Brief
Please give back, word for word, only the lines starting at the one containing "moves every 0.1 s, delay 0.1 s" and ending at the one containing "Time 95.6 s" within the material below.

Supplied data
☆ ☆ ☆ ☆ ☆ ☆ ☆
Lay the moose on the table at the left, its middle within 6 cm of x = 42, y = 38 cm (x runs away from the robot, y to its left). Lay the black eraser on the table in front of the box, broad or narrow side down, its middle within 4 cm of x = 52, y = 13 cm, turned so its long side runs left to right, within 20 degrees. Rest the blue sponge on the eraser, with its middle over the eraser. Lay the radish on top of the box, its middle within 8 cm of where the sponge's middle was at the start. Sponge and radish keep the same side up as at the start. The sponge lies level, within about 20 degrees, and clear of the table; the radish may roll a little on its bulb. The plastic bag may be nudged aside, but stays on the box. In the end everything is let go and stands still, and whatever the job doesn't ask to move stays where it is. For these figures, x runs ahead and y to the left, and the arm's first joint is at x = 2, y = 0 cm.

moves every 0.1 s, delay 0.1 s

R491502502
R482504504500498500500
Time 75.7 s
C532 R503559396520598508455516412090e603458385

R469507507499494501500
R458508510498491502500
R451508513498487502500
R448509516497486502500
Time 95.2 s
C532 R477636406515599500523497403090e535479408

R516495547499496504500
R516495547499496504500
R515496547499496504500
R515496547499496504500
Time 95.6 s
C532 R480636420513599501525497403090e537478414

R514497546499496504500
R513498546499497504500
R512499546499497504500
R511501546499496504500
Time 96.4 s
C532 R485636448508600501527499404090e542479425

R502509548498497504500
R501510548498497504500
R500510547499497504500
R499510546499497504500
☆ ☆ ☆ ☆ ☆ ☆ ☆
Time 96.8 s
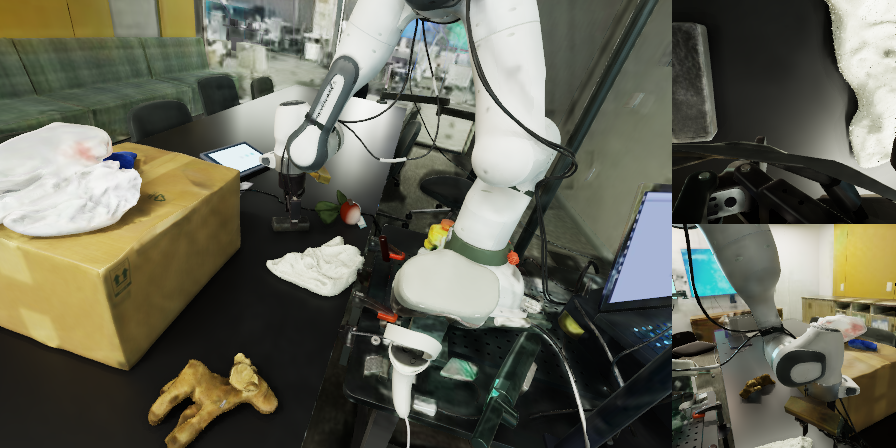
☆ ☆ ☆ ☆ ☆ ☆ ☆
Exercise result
moves every 0.1 s, delay 0.1 s

R491502502
R482504504500498500500
Time 75.7 s
C532 R503559396520598508455516412090e603458385

R469507507499494501500
R458508510498491502500
R451508513498487502500
R448509516497486502500
Time 95.2 s
C532 R477636406515599500523497403090e535479408

R516495547499496504500
R516495547499496504500
R515496547499496504500
R515496547499496504500
Time 95.6 s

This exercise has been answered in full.